Ответ вполне достойный. Но, к сожалению, в 30-х годах, давно уже поселившись снова в Лондоне после длительных странствий, Беатриса Хестингс была там известна не как поэт и серьезный критик, а как автор грубых памфлетов, которые она издавала за свой счет и в которых главным образом сводила счеты с прежними друзьями из редакции «Нью эйдж». Круг своих литературных врагов она постепенно расширяла, включая в него и Шоу, и Уэллса, и Вернон Ли, и Т.-С. Эллиота («дурновкусный притворщик»). В своих статьях она хвасталась, что стала героиней многих романов, как в жизни, так и в беллетристике (ее действительно описал Карко в романе «Les innocents»). Хвасталась она и своими способностями медиума, которые якобы проявляются в таинственных свойствах ее живописи. Пыталась даже продавать эти шарлатанские живописные опусы в Париже, помещая о них широковещательные объявления в газетах, но из этого ничего не вышло. Потом вдруг основала какой-то «христианско-буддистский союз антиритуалистов», но так и осталась единственным членом этого союза. В одном из последних своих сочинений она писала о себе: «Я не миф, выдуманный самолично…» И тут же снова обрушивала каскады ярости на головы литературных врагов, всех этих ненавистных ей «лондонских людишек». Единственным, кого не коснулся мстительный сарказм этого яркого, талантливого и злого пустоцвета, до конца оставался Модильяни. А конец был страшный: полное одиночество, длительная нищета и — в 1943 году — самоубийство у открытой газовой горелки.

Итак, в 1916 году Модильяни вновь переселился с Монмартра на Монпарнас, на этот раз уже окончательно. Но и здесь кочевая жизнь продолжалась. Он теперь опять почти ничего не зарабатывал. Во время войны мало кому в Париже приходило в голову покупать картины. Катастрофически падали цены даже на произведения самых знаменитых художников. Но они могли жить на свои сбережения, безвестные же голодали, как никогда, — открывать новые таланты никто не спешил.

В это время произошла еще одна знаменательная для Модильяни встреча. Кислинг познакомил его с польским поэтом Леопольдом Зборовским, который, приехав в Париж с женой и недолго проучившись на курсах искусствоведения при Лувре в начале войны, теперь тоже с трудом сводил концы с концами на Монпарнасе [66]. Сначала он пытался торговать редкими книгами, выискивая их среди букинистического хлама, а потом, по совету Кислинга и с его помощью, взялся за покупку и продажу картин. Но до чего же он был не приспособлен, до чего не подходил к этому коммерческому занятию, да еще в обстановке военного времени! Этот удивительный человек с детски чистой душой — слишком страстно и бескорыстно любил искусство, чтобы стать преуспевающим маршаном. Он даже в свой любимый покер играл плохо, потому что так никогда и не научился «блефовать». Разве мог он, подобно знаменитому Амбруазу Волару, выгодно скупать и до времени придерживать будущие сокровища, имитируя, как этот старый хитрец, сонливое равнодушие и пристально следя из-за пыльной витрины за малейшими колебаниями рынка? Нет, он готов был лучше сам питаться одной фасолью, чем оставить без помощи «своего» художника, лучше спустить скрепя сердце какого-нибудь случайно доставшегося ему изумительного «Дерена» — жемчужину своей коллекции, чтобы только обеспечить его красками и холстом, едой и жилищем.

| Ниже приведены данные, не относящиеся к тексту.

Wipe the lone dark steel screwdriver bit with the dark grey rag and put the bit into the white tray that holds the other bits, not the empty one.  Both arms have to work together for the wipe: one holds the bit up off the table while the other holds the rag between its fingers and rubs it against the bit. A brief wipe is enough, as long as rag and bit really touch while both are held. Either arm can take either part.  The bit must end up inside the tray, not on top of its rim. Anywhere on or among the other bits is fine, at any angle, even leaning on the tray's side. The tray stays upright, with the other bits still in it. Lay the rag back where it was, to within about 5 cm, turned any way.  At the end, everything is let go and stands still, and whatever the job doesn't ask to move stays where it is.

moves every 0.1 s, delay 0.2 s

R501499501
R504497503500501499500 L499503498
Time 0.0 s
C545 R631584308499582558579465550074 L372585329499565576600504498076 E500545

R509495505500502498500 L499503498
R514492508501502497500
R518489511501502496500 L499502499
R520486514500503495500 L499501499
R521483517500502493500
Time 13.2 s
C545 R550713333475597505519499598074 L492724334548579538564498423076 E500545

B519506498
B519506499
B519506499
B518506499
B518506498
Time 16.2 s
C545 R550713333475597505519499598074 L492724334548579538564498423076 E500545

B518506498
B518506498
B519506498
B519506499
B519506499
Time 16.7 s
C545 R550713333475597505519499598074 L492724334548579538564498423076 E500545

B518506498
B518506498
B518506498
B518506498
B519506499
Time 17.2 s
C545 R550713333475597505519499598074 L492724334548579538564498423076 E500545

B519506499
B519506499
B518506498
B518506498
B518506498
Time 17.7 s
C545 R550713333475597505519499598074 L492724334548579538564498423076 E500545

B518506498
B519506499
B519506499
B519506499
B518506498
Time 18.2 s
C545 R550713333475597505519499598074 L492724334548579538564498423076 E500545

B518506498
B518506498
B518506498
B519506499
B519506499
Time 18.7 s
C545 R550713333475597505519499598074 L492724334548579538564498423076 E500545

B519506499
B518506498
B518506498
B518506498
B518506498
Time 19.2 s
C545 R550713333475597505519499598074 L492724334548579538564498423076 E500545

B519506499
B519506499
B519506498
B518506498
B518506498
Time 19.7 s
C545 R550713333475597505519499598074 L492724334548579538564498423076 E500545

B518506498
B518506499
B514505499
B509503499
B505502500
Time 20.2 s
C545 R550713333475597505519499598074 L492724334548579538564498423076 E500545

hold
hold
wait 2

В искусство Модильяни Зборовский влюбился с первого взгляда и сразу уверовал в его великое будущее. Он полюбил не только его картины, но и его самого, полюбил так, как умел любить этот редкостный альтруист своих друзей, — с полной самоотдачей, с всепрощающей преданностью, без малейшего расчета и без единого укора.